In 1993, Gansky co-founded Global Network Navigator (GNN), the first commercial web site and portal, with Tim O'Reilly and Dale Dougherty. GNN was purchased by America Online in 1995 while Gansky was CEO of the company. Following the acquisition, Gansky moved to AOL and became Vice President of Internet Properties and Services, overseeing Webcrawler, GNN, internet software, AOL internet investments (ivillage), and online advertising and e-commerce.

In 1999, she co-founded Ofoto, a digital photography company, and served as chairman and CEO. During her time as CEO, the company sold to Eastman Kodak in 2001. Following the acquisition, she became general manager of Eastman Kodak Company's Digital Imaging Services division. Ofoto later became Kodak Gallery.

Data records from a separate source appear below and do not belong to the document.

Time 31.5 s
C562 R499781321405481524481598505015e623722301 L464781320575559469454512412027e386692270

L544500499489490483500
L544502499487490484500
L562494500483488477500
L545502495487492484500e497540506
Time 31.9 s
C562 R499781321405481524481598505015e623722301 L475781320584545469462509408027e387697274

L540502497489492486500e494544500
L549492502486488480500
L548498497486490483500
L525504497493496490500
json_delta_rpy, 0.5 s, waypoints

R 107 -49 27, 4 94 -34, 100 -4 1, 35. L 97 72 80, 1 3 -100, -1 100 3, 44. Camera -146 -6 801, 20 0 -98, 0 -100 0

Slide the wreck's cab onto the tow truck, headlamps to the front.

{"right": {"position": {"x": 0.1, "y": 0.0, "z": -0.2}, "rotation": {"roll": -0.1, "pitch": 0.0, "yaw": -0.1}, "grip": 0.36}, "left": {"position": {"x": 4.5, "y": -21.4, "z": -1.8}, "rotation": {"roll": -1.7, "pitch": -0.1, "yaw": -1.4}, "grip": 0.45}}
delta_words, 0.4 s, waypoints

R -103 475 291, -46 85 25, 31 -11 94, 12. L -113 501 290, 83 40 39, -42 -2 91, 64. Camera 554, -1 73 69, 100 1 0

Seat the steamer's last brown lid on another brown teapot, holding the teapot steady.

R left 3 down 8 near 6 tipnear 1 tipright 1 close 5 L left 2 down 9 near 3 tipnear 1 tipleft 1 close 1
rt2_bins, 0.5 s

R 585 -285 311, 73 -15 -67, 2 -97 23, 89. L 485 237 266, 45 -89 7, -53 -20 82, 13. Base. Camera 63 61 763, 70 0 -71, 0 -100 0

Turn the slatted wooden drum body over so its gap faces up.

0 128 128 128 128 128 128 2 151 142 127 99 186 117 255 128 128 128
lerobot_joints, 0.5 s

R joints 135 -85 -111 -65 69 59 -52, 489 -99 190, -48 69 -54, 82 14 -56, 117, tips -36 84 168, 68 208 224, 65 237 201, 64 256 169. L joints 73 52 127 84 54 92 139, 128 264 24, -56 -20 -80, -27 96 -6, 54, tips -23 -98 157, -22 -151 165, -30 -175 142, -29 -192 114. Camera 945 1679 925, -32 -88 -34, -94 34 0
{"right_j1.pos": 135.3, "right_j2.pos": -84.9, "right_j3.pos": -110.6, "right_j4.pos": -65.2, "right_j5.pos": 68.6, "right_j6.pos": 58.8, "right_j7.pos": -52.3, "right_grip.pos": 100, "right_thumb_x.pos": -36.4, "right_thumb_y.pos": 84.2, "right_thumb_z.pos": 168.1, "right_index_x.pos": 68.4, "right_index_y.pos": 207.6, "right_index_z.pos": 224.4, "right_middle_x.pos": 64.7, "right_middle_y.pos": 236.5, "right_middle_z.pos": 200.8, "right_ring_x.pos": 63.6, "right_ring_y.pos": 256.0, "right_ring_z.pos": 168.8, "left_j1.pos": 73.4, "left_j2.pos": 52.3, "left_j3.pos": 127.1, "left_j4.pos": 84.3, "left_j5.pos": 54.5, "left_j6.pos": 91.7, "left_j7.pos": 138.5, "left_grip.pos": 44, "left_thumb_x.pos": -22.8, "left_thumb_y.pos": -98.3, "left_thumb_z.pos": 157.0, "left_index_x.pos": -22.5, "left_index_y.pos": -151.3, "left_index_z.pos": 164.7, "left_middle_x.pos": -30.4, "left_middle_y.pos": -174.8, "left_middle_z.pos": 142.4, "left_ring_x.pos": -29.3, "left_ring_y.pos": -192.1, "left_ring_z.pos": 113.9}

Gansky's book, entitled The Mesh: Why the Future of Business is Sharing, was released in 2010. In July 2010, she launched the Global Share Economy (Mesh) Directory to support the community of share-based businesses and organizations.

In addition to her roles at Ofoto and Eastman Kodak, she has been an investor and advisor to companies including 11:FS, Breather, Clear Cove Systems, Feastly, Greenbiz, Honest Buildings, Instructables, muse.ai, Miso Tasty, OpenRov, Turo, Science Exchange, Scoot Networks, Solar Mosaic, Sunfolding, Taskrabbit, Traity, Bango plc and Trove. She is the founder of Instigating + Co.